El gasto en la educación superior representa el 3,9% del gasto total del Estado (año 2018). De éste un 38% se va a gratuidad, 34% a estudiantes por medio de becas y créditos y 27,3% a las instituciones. Del año 2011 a 2018 el gasto aumentó en $1.317.769 miles de millones, lo que representa un 142,5% de incremento, que en gran medida encuentra su causa precisamente en la política de gratuidad.
Por otro lado, el aporte a las instituciones también ha aumentado considerablemente. De hecho, el aporte fiscal directo ha aumentado en un 6% desde el año 2011. Además, se han generado nuevos fondos, como el Aporte Institucional a las Universidades Estatales (AIUE) que establece la ley N° 21.094, el que para el año 2020 es de $37.449.896.
Si miramos el gasto per cápita de estudiantes, es bastante dispar según el tipo de institución y ha aumentado de manera irregular entre las mismas. Por ejemplo, el gasto per cápita de la Universidad de Chile entre los años 2012 y 2018 ha aumentado en más del doble que el promedio de todas las universidades.
Sin duda es necesario un análisis detallado de estos datos y de los tipos de financiamiento que se entregan y la forma en que se ejecutan, pero es posible hacer algunas reflexiones de manera preliminar. Primero, el costo de la educación superior es creciente, especialmente dado el período de crecimiento y expansión que ha tenido en nuestro país. Por lo mismo, no es de extrañar un aumento en el gasto del Estado. Sin embargo, lo relevante es la forma y distribución que ha tenido ese incremento de manera de poder ser más eficientes en la entrega de los recursos y las fuentes de financiamiento.

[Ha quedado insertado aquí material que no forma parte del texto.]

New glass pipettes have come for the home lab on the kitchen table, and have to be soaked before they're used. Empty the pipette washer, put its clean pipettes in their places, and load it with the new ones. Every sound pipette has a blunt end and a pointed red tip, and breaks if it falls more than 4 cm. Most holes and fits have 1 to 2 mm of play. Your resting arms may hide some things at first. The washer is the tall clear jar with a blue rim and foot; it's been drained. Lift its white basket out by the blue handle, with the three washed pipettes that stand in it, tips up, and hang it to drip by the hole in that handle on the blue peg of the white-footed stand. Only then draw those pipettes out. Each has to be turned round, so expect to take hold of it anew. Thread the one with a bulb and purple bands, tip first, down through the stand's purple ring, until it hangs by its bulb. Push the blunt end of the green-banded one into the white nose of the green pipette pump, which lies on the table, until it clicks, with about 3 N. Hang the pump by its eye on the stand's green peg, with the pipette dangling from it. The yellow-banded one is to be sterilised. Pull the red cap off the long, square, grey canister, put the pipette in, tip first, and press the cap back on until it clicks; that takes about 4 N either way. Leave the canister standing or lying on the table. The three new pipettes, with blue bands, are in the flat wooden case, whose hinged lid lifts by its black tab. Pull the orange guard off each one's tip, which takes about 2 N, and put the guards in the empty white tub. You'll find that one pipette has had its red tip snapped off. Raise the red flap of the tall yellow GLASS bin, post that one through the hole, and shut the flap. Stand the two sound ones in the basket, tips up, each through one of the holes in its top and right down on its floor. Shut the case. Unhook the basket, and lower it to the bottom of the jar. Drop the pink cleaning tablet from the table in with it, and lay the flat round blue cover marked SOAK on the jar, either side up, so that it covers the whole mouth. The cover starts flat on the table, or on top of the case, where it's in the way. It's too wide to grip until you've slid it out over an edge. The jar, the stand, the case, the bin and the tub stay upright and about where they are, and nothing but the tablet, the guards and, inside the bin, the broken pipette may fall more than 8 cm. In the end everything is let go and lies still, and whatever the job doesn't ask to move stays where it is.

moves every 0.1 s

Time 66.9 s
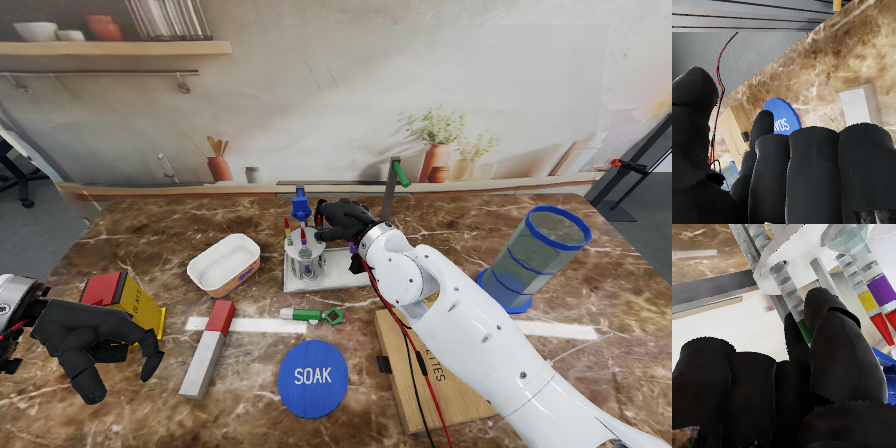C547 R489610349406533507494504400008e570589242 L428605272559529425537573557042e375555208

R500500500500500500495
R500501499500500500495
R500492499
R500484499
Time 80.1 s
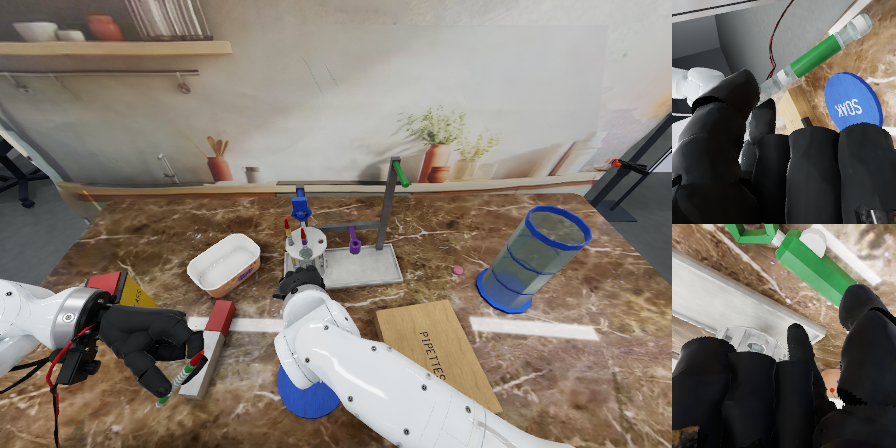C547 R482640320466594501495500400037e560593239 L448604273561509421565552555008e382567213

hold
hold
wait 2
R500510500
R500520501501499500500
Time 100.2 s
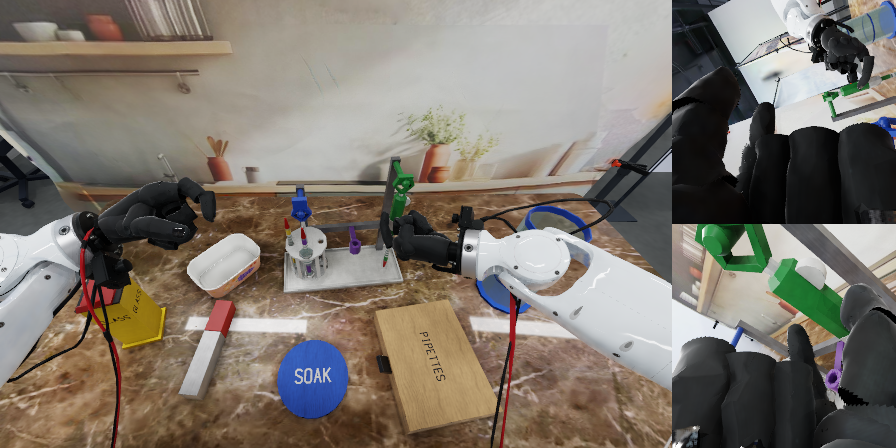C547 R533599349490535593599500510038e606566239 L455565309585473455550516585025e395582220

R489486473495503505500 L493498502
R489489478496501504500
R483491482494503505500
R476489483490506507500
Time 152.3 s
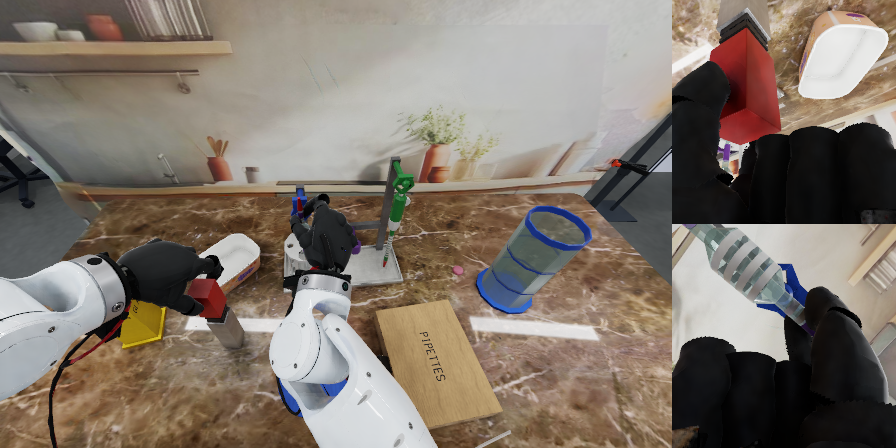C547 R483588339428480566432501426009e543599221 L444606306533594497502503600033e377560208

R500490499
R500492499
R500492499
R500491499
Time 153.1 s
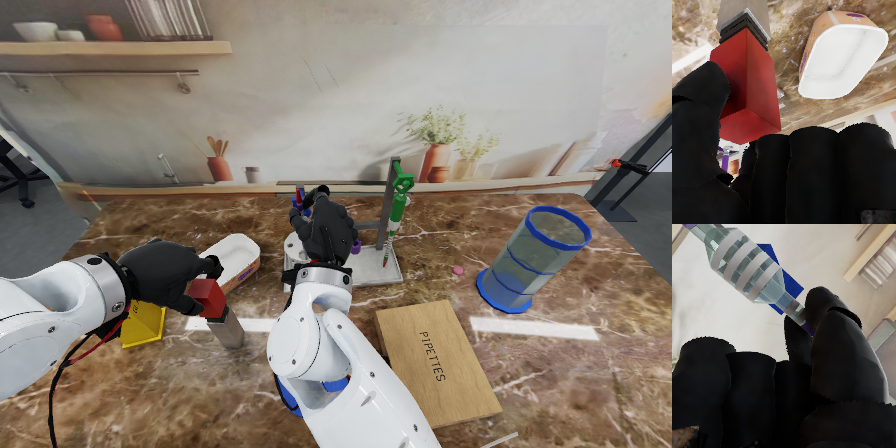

El objetivo debiera ser incentivar y potenciar el desarrollo de la educación superior. Buscando desde el punto de vista del estudiante avanzar en una mayor equidad en el acceso, pero de la mano con la retención y éxito académico. Para las instituciones, por su parte, en incentivar y promover aquellos proyectos de investigación, innovación y creación que permiten un mayor aporte al país.
Lamentablemente, son pocos los estudios que se han realizado para analizar en qué manera los distintos tipos de financiamiento impactan a la educación superior, en la calidad, la trayectoria de los estudiantes, etc., en la medida que van generando incentivos tanto para las instituciones como los estudiantes para ir mejorando y solucionando los desafíos que hoy tiene nuestro sistema. Las discusiones más bien han estado sesgadas por miradas políticas e ideológicas, que tienden a zanjar el debate.
Con todo, los datos que se tienen hasta el momento permiten justificar al menos la necesidad de un debate. En primer lugar, la educación superior permite una movilidad social importante; quienes acceden a ella logran ingresos hasta 163% más altos que quienes sólo llegan hasta cuarto medio (Education at a Glance 2019), lo que da cuenta de los beneficios personales que trae la educación terciara.
Si miramos el impacto en retención, la gratuidad no lo hace mejor, de hecho, la retención en quienes aceden a créditos y becas es del 82% mientras que en gratuidad es de 77% (Acción Educar, 2019).
Por otro lado, la gratuidad no ha significado un aumento de la cobertura de los deciles más vulnerables, uno de los objetivos por el cual se plantea. Al comparar la Encuesta Casen 2015 (previo al inicio de la política) con la Casen 2017, se ve que la cobertura neta se ha mantenido estable para todos los deciles.
En definitiva, pensar que la ley 21.091 resolvió el problema de financiamiento parece ser un poco ingenuo. Es más, los desafíos son en realidad mayores. Hoy por hoy, la pandemia y la crisis económica que le sobreviene nos fuerzan a pensar de manera seria y responsable nuestro sistema de financiamiento de la educación superior, de manera de poder poner los recursos efectivamente donde más se necesitan.
Magdalena Vergara, directora ejecutiva de Acción Educar.